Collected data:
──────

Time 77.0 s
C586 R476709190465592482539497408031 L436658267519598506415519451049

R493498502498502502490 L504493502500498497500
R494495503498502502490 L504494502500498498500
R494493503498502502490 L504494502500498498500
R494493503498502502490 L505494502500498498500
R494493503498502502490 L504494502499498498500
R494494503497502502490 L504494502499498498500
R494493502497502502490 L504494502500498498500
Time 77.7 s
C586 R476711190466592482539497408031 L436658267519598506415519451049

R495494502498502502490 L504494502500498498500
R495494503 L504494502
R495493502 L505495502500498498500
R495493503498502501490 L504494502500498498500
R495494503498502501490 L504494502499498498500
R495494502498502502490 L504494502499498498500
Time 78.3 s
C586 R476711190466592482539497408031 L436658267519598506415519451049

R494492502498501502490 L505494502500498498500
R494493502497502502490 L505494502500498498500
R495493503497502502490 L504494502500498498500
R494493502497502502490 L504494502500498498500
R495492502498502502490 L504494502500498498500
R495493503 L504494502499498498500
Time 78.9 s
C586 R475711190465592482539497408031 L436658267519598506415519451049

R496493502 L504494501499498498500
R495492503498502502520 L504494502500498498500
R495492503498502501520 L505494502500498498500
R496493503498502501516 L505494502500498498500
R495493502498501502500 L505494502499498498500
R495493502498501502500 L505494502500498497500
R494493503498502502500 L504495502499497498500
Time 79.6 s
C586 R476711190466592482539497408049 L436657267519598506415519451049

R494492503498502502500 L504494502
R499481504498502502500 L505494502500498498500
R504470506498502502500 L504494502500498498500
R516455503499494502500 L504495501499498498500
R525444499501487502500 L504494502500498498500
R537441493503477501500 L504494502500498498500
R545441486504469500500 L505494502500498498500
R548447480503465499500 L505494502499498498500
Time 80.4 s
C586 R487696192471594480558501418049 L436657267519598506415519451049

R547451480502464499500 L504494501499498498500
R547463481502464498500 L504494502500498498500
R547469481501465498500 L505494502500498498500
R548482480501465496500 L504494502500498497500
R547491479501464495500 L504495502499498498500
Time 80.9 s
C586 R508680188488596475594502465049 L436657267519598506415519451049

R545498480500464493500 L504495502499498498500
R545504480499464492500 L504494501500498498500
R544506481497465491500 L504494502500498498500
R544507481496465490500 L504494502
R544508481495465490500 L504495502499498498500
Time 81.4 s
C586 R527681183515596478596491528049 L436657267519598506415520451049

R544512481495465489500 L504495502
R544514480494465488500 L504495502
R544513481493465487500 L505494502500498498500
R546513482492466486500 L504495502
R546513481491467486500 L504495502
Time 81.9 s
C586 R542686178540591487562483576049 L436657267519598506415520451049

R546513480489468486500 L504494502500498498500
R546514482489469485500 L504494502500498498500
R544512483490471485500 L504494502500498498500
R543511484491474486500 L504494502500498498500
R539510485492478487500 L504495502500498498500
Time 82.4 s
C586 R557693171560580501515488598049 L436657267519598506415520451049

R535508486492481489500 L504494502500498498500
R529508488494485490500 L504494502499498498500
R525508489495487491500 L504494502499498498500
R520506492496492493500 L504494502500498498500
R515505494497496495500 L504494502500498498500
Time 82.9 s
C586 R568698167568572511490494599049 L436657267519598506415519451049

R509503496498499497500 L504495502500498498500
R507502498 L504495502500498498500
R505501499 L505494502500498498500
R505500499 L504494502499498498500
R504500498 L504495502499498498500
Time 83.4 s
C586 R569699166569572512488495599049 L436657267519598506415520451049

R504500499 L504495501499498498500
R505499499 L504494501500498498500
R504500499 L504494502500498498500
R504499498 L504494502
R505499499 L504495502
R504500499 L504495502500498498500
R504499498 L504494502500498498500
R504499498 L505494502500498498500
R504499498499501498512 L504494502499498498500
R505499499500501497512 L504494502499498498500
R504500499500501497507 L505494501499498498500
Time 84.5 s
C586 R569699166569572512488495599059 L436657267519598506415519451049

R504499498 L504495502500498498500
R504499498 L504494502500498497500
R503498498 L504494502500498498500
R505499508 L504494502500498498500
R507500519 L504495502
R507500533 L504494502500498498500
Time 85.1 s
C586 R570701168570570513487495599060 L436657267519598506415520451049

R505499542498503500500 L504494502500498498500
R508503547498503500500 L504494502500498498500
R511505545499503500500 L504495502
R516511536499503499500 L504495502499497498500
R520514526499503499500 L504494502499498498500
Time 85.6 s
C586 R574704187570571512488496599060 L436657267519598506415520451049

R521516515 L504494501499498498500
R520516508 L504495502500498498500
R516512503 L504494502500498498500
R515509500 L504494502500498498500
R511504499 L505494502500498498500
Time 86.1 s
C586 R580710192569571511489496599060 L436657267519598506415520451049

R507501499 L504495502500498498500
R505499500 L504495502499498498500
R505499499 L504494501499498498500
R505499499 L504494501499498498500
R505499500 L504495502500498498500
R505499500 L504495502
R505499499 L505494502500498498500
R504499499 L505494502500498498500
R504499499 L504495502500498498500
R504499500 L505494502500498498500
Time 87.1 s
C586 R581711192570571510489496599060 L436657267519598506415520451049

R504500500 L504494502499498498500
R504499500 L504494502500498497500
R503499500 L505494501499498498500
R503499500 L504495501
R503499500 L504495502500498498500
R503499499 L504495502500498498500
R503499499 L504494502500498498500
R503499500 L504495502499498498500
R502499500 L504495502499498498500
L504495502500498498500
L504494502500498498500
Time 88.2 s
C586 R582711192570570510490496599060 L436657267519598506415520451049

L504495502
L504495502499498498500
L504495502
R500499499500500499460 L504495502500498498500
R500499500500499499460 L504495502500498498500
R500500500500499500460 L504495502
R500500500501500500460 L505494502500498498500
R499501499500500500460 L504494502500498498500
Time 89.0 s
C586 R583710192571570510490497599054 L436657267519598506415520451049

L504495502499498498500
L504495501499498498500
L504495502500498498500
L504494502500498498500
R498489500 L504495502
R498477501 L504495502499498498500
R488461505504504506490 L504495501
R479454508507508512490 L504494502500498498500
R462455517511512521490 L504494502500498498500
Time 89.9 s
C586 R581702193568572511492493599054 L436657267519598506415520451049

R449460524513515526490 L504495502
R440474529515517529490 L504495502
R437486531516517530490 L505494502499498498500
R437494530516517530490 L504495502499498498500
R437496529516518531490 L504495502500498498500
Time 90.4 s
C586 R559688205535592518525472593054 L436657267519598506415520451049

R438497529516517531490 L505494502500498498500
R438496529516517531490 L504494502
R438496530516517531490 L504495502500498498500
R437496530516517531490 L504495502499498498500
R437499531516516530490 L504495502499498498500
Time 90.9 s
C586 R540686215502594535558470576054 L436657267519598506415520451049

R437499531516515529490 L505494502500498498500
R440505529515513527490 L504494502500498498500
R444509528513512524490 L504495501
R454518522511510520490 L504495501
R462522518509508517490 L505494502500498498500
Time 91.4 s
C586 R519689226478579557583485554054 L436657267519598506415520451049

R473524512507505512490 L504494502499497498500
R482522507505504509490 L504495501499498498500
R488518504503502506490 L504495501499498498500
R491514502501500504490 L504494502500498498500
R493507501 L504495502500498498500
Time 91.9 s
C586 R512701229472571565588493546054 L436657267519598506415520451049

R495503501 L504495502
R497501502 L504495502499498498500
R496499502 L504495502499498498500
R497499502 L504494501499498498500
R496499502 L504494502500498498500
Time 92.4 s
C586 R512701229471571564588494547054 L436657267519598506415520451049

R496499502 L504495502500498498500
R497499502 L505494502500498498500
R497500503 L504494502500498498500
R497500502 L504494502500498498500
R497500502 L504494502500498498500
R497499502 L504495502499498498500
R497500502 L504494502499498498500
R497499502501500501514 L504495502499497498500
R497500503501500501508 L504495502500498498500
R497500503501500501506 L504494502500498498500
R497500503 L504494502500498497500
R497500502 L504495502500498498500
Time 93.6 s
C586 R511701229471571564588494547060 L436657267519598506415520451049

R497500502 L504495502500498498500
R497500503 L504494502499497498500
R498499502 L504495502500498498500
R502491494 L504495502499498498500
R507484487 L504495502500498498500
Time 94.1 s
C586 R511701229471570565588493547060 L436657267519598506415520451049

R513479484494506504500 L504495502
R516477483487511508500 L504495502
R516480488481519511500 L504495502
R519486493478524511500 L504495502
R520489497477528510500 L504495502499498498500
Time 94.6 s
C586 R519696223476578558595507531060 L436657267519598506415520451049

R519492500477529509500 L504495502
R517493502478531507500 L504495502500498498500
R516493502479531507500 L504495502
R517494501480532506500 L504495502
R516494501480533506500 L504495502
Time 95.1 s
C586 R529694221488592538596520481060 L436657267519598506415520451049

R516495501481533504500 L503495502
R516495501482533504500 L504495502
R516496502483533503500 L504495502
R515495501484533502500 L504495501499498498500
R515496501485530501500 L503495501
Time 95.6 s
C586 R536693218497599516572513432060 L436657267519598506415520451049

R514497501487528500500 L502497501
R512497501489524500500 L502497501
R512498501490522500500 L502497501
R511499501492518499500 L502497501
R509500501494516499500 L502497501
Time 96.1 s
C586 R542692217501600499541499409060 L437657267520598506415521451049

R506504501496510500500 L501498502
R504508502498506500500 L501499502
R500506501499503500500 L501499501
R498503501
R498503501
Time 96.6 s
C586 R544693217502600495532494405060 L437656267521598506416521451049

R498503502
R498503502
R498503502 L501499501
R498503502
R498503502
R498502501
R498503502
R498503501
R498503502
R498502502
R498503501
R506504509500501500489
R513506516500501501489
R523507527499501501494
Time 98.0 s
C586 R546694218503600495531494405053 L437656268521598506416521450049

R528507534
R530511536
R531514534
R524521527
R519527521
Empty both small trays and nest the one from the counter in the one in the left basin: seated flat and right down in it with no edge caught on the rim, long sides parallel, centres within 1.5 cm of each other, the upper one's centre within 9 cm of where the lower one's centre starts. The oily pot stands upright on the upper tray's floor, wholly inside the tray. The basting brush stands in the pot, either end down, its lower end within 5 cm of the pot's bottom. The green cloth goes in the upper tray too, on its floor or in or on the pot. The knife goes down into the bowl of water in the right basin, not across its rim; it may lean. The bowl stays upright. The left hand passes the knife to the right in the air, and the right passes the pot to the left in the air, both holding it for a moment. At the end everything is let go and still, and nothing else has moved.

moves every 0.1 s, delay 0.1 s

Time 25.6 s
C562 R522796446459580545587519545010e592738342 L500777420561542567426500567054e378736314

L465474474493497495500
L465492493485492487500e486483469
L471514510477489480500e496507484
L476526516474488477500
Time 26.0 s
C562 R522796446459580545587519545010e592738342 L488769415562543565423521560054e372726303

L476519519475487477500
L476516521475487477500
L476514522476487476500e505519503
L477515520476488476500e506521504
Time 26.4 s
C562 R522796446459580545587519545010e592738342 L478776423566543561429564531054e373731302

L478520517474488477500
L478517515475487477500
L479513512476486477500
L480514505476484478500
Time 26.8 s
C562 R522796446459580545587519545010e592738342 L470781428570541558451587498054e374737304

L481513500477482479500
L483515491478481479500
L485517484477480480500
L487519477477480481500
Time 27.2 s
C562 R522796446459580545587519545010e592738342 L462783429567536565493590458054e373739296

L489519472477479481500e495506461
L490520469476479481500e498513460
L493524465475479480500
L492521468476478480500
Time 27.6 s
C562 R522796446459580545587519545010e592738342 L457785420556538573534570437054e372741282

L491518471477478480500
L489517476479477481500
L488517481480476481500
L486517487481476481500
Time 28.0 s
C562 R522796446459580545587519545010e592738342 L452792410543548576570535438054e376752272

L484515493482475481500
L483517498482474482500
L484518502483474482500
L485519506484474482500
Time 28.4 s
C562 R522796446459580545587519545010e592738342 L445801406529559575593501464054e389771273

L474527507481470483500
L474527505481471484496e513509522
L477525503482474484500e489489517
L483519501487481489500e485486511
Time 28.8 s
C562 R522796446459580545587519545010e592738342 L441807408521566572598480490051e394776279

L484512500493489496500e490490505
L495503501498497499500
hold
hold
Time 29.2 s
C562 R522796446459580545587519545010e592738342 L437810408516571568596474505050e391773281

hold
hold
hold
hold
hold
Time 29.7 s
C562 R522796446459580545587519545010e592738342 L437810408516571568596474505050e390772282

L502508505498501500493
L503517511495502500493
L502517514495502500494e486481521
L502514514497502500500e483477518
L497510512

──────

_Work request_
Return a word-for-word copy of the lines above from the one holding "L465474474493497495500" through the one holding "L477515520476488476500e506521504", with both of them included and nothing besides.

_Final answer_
L465474474493497495500
L465492493485492487500e486483469
L471514510477489480500e496507484
L476526516474488477500
Time 26.0 s
C562 R522796446459580545587519545010e592738342 L488769415562543565423521560054e372726303

L476519519475487477500
L476516521475487477500
L476514522476487476500e505519503
L477515520476488476500e506521504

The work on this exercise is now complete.